We have a wonderful daughter, Victoria, who’s 12. She’s an avid explorer, loves horses (especially jumping), plays piano and composes. She has 14 names: Victoria Irena Kai Xia Zi Mei Nina Rosalina Sibylline Séraphine Quin­tana Roo Staller Ruvkun. Each one has its own meaning. Maybe it’s because I’ve spent so much time in Andalusia, where they believe that if you have multiple names, it gives you power. My colleague Rowland [Abiodun, the John C. Newton Professor of the History of Art and Black Studies] gave her a Yoruba name, Abeke. She also has a Hebrew name—Rachel—because we’re Jewish. I don’t think she remembers them all; she just knows she has them. She’ll have lots of choices as she grows up, and she can invent new ones, too. We have a little dog, a Cavalier King Charles spaniel, named Papushkin.
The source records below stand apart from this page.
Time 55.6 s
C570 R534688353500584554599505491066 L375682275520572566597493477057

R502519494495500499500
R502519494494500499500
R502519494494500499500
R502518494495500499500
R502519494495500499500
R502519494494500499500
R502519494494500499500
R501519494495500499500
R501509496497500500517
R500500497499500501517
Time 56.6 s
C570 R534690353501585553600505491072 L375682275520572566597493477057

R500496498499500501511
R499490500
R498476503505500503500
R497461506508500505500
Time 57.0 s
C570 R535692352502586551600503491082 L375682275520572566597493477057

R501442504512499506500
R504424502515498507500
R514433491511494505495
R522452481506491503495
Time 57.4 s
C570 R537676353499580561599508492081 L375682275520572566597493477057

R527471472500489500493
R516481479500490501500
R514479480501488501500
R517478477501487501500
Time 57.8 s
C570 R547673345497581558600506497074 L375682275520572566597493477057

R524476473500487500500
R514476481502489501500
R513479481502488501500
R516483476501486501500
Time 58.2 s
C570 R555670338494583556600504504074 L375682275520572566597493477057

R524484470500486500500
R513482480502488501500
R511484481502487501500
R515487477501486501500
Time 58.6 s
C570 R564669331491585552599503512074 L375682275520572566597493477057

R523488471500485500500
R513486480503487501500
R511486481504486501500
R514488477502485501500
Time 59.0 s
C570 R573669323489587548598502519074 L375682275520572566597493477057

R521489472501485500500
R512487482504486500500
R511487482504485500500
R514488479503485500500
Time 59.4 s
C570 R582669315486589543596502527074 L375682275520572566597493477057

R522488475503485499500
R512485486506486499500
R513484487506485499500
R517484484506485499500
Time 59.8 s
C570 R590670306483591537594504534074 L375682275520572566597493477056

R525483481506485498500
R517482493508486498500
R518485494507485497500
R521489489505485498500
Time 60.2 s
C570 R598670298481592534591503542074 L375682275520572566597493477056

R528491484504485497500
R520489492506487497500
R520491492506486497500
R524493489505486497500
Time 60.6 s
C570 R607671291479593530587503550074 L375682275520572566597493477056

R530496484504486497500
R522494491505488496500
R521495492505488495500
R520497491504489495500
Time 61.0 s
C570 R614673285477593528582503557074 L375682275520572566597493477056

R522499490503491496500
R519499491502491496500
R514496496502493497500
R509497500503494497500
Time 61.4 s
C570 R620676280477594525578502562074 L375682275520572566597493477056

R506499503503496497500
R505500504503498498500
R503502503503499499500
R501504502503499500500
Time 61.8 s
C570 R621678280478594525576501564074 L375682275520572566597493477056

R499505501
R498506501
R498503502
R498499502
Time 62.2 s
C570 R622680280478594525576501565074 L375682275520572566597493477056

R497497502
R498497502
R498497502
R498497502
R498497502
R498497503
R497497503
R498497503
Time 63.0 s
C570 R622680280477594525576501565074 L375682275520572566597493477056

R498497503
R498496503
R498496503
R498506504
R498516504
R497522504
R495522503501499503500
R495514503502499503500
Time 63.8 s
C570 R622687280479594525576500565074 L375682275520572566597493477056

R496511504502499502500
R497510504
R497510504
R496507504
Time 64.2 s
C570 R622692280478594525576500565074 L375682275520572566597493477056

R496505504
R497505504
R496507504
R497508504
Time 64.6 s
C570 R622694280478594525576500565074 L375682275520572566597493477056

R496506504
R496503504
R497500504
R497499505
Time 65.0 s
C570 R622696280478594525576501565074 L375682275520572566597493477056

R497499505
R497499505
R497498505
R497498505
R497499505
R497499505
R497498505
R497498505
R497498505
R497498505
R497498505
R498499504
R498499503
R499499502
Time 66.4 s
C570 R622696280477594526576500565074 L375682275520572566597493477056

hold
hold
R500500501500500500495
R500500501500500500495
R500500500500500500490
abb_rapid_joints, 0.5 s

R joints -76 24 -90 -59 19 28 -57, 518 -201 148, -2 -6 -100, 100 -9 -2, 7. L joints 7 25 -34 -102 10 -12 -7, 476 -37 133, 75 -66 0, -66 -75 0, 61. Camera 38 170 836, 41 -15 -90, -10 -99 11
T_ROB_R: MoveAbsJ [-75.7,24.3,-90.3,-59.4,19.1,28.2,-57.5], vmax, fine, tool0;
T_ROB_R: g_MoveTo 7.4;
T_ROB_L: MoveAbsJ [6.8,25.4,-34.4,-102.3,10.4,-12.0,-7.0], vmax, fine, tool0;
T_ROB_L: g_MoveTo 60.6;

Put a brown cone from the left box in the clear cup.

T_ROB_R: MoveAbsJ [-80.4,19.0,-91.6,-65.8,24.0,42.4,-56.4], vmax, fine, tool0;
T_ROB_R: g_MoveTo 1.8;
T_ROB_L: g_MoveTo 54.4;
Our daughter invented his name.

On a coincidence

I came home one day to find people looking in the glass on either side of my front door [in Newton, Mass.]. I said, “Can I help you?” The wife said, “My husband used to live here.” And I said, “Would you like to come inside?” So they did, and we went upstairs, and he said, “Oh, this was my bedroom.” It’s my daughter’s bedroom now. The wife said, “Gee, you have a lot of art books. Do you teach somewhere?” I said, “Yeah—at Amherst College.” She said, “My husband went there. By any chance, do you ever lecture in Pruyne Lecture Hall?” I said, “Every year!” It turned out that her husband, who spent his first 10 years in the house, was none other than Robert Pruyne ’56, who donated the money for Pruyne Lecture Hall [in Fayerweather Hall].